Person sitting at a table with a calculator going over their finances

How do I define my budget before buying a home?

In Buyers by Doug Phelps

First-time and “veteran” buyers must answer one key question before setting out on a home search: how much house can I afford?  This key question will help narrow down your top price on a search and also let you know what your future finances may look like.  It is often the very first step in looking for a new home and will likely determine your buying power and wish list.  As a mortgage is typically the largest line item in a household monthly budget, it is imperative that a home buyer gets to the correct number for the lifestyle they want, working in tandem with an overall budget and income level.  Below are some tips and practical steps that will help any buyer to determine the budget they have when buying a new home:

1. Take inventory of your income and expenses:

First off, you have to know where you’re starting from and what your yearly income is.  Aside from income, you also need to know what expenses you have going out.  Income determines what your buying potential is but if you have a lot of expenses, that reality is important to acknowledge.  

Bonus tip: should you include overtime and/or bonuses?  Because these income potentials vary, they should not be counted in your yearly income unless you know 100% that these will be consistent in both value and timing.  The reason for this is that you never want to base your largest monthly expense on income that is not reliable.  

Now, if you are in a commission-based occupation and your income is almost only bonuses, then that is a different story and you should find some sort of average monthly and yearly income. 

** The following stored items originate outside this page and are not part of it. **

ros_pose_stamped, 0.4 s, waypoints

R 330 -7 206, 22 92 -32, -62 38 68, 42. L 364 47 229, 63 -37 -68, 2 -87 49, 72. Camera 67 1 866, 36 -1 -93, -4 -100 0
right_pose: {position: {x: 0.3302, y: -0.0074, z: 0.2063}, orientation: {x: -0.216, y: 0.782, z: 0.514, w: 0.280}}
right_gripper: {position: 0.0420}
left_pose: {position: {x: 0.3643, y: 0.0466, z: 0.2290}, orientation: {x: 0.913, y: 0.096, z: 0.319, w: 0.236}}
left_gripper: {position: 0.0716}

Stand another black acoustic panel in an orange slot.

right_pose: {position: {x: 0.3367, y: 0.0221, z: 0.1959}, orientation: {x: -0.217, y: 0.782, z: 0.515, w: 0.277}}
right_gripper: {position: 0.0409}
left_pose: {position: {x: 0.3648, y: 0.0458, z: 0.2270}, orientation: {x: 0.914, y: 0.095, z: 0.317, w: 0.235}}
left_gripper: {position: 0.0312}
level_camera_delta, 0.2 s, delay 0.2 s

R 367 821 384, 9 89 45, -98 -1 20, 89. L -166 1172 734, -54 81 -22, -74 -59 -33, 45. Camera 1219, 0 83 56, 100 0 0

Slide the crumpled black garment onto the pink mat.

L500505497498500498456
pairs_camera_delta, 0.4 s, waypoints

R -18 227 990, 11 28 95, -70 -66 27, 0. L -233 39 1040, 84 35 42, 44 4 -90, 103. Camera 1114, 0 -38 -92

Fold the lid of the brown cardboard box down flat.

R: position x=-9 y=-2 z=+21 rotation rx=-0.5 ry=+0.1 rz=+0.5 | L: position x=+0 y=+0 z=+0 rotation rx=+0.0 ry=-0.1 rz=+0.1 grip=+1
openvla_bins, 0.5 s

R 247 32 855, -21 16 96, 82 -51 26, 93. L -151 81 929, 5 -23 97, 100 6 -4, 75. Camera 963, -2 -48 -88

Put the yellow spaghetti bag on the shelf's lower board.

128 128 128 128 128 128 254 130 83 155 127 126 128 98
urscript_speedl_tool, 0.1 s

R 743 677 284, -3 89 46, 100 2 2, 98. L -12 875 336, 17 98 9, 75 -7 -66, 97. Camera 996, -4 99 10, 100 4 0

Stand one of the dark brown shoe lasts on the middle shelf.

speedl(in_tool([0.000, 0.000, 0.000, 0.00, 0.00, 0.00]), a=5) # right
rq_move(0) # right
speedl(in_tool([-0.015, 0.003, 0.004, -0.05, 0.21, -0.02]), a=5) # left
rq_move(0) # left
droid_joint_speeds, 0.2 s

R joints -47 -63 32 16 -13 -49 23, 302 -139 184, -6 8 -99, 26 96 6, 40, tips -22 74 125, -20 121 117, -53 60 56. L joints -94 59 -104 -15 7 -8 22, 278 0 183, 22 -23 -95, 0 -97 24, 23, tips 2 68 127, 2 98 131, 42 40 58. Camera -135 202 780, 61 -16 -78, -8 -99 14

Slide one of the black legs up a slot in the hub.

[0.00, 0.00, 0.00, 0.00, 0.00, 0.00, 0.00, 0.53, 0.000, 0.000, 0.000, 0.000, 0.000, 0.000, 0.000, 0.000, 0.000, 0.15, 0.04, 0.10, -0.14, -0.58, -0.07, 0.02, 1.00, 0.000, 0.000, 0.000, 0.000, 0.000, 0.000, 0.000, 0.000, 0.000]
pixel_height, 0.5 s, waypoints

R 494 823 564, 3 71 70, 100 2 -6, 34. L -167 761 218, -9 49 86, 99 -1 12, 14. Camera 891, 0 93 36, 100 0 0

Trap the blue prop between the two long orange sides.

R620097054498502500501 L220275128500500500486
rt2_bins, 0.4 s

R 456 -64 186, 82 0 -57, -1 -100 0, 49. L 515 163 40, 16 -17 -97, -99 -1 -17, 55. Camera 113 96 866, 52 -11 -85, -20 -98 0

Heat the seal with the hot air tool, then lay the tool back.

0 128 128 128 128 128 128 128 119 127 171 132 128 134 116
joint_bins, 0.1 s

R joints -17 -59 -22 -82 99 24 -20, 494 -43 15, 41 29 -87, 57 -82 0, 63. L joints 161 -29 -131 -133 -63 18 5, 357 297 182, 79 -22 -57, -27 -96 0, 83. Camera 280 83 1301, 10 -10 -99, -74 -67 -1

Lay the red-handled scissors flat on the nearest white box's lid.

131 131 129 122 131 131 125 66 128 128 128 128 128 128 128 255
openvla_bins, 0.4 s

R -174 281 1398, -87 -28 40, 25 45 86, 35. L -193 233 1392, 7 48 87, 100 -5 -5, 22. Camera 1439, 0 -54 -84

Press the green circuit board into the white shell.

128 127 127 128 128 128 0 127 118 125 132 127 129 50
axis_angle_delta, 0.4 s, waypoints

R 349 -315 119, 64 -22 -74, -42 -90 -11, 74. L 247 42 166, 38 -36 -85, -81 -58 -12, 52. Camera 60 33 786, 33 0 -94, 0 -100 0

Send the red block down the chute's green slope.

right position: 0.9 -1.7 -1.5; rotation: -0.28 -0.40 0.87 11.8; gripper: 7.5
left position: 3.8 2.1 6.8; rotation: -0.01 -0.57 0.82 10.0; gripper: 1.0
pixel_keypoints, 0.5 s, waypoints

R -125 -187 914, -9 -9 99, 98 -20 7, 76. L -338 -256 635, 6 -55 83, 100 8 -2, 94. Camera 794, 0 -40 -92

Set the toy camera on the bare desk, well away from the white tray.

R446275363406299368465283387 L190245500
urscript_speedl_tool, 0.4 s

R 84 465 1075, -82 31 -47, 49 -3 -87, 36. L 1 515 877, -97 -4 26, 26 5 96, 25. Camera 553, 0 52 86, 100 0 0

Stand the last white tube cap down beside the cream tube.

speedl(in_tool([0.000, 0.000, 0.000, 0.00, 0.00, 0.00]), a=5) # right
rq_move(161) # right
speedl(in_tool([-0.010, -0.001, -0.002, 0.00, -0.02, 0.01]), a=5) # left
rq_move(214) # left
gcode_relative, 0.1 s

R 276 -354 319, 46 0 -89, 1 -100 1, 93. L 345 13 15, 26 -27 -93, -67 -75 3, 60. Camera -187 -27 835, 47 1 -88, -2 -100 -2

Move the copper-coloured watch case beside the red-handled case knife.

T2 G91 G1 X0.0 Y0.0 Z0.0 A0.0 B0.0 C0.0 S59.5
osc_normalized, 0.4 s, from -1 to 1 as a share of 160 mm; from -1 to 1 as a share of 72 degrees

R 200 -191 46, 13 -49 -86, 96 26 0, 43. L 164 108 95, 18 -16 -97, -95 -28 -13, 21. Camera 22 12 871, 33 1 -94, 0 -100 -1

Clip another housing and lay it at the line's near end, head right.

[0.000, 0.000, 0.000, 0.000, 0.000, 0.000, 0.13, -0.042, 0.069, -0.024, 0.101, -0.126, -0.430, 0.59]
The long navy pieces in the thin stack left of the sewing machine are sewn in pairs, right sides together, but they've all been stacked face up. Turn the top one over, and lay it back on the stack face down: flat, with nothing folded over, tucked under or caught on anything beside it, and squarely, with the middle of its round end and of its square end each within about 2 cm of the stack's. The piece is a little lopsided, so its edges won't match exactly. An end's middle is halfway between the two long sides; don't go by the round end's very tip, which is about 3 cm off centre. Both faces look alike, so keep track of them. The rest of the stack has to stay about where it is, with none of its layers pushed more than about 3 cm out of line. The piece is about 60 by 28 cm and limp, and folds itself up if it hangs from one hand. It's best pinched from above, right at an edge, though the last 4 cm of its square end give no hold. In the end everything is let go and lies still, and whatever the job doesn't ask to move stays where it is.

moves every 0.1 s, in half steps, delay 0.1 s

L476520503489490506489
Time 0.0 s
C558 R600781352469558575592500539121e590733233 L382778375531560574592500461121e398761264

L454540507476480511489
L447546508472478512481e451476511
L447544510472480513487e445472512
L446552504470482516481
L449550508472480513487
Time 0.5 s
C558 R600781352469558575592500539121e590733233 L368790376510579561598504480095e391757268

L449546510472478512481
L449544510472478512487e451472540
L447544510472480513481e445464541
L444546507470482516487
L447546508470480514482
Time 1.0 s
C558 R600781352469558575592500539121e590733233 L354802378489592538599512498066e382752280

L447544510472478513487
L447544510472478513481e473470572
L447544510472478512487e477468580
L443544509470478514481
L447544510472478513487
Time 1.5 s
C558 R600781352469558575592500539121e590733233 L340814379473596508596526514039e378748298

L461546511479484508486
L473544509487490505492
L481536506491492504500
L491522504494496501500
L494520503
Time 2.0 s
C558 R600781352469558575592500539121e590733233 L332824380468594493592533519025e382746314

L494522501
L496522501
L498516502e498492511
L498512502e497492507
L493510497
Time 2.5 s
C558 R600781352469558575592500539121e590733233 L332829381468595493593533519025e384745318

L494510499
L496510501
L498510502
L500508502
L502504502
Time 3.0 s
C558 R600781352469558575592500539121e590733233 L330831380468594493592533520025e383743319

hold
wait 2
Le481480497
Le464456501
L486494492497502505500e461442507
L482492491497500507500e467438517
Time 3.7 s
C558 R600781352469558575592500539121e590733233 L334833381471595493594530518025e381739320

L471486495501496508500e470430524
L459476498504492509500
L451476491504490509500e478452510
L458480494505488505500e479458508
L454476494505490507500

2. Determine what down payment you’re comfortable with

Aside from the monthly payment, when you first buy a home you have the option of putting down a down payment toward the purchase price of the home.  If you put down 20% or more, you can avoid paying PMI (principle mortgage insurance) and that will subtract from your monthly total.  The down payment is a one-time cost so if you’ve been saving or you have a big bonus coming, that can help you make the monthly payment lower and it may increase your overall buying power.  Again, once you know your financial situation, you can understand what percentage of a down payment makes sense. 

3. Consider determining your budget with a mortgage calculator:

Once you have an idea of your income and expenses, you should have a good idea about how much you want to spend on a monthly basis for a mortgage.  You should always include wiggle room in your budget for unexpected expenses.  The interest rate you get locked in with is also going to impact your monthly payment, so pay attention to rate changes.  A great resource for determining your monthly payment is by using a mortgage calculator from a trusted source, REColorado.  This helpful tool will help you determine what your monthly payment may be on a new home.  It includes line items that will impact your ultimate payment like: HOA fees, property tax, down payment amount, and of course the original purchase price.